Symptom: Great performance in some periods, terrible in others.

Solution: Accept that no strategy works all the time, or build adaptive strategies.

Unrealistic Assumptions

Assuming perfect execution at signal price, no slippage, no transaction costs.

Symptom: Profitable in backtest, unprofitable in live trading.

Solution: Model costs realistically, add buffer to signal prices.

Strategy Testing Workflow

  1. Implement the strategy with reasonable parameters
  2. Run initial backtest on historical data
  3. Analyze results - look at metrics, drawdowns, trade frequency
  4. Test on different periods - does it work in bull markets? Bear markets?
  5. Vary parameters slightly - are results stable or sensitive?
  6. Test on different assets - does it generalize?
  7. Calculate realistic costs - is it still profitable?
  8. Out-of-sample test - run on data not used for development

If it passes all these steps and still looks promising, then maybe—maybe—it's worth considering for live trading. Start with small position sizes.

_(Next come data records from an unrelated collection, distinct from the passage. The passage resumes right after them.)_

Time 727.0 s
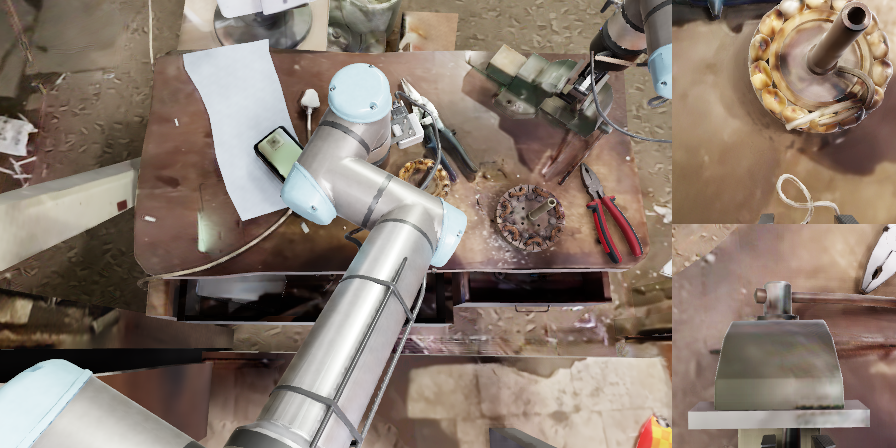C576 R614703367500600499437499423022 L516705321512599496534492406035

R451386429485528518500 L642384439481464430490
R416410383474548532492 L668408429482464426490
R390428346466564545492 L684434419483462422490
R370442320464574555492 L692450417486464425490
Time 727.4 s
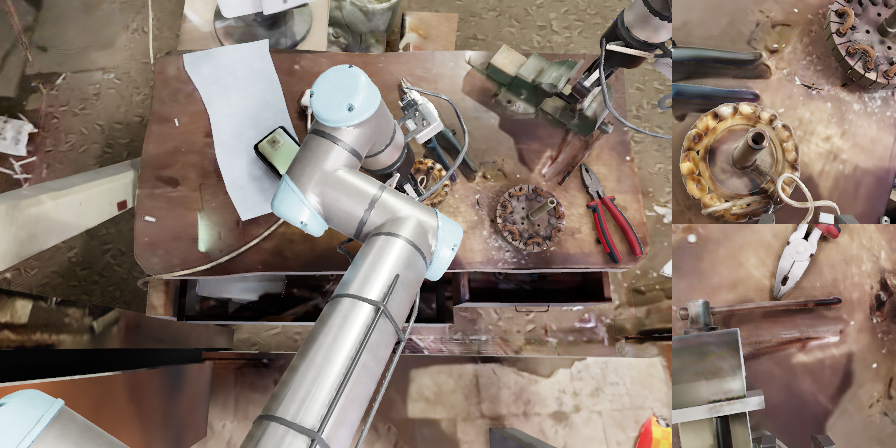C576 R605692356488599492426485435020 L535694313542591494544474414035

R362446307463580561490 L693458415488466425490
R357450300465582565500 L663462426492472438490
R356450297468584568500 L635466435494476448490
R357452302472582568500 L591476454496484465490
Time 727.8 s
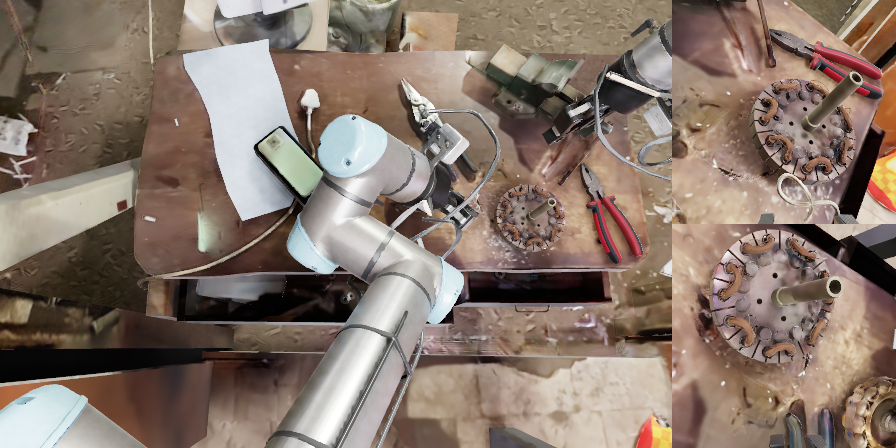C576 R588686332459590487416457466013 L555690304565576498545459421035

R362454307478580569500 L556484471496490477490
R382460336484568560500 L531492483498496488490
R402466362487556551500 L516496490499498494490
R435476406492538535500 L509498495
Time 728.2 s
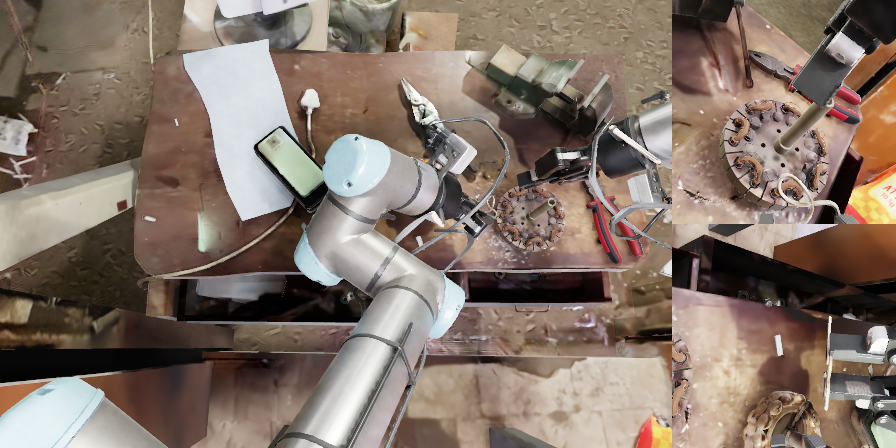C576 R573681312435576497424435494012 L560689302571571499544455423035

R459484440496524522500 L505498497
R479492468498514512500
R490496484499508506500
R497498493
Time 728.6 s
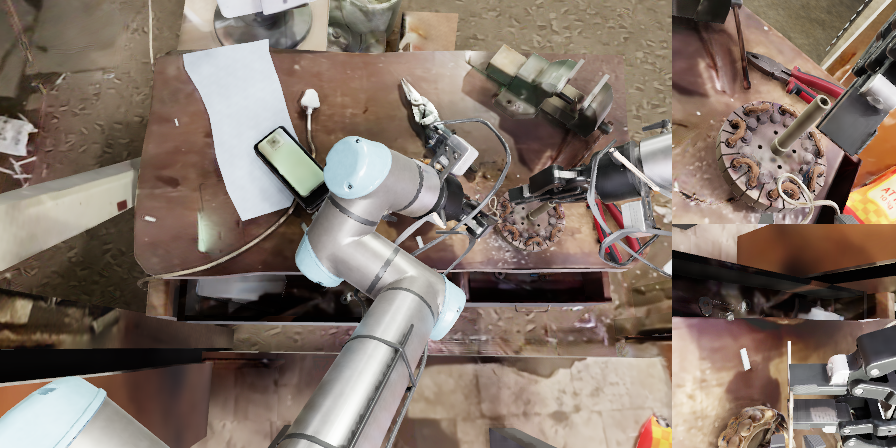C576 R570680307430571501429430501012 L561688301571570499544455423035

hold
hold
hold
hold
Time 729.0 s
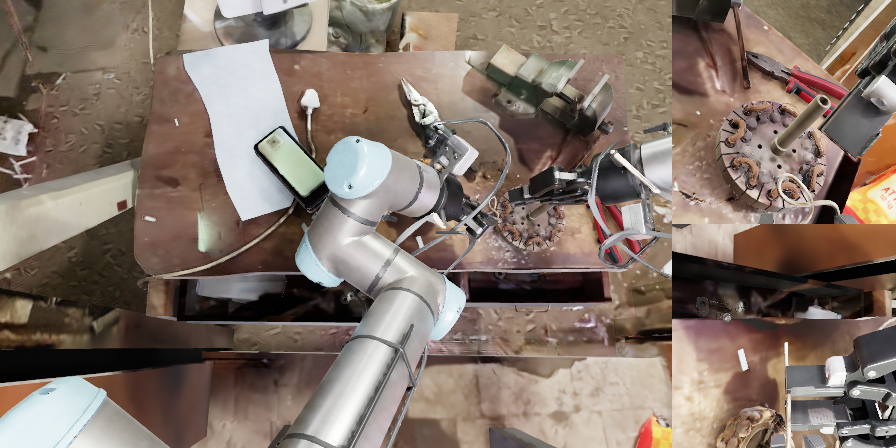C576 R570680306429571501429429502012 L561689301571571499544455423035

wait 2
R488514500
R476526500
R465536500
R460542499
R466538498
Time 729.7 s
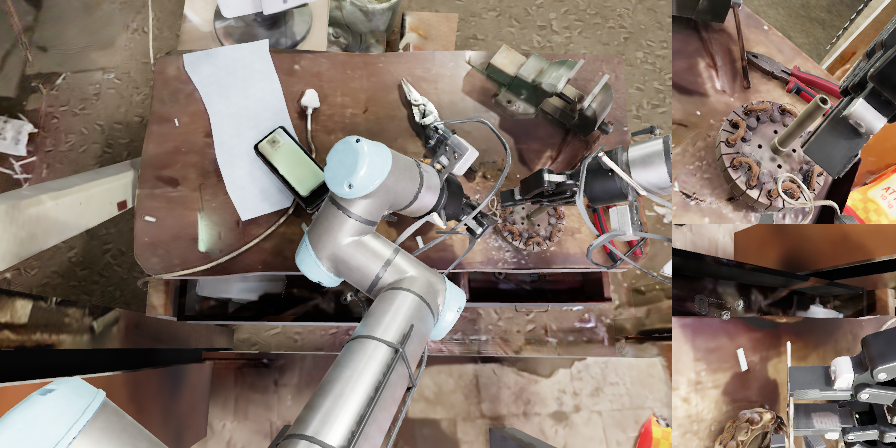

The Reality of Strategy Development

Most strategies you develop won't work. That's normal. Even professionals have low hit rates when developing new strategies. The goal isn't to find the holy grail—it's to systematically test ideas, learn what doesn't work, and occasionally find something that might work.

Be skeptical of your own results. If something looks too good to be true, it probably is. Double-check for bugs, lookahead bias, or overfitting. Stay humble.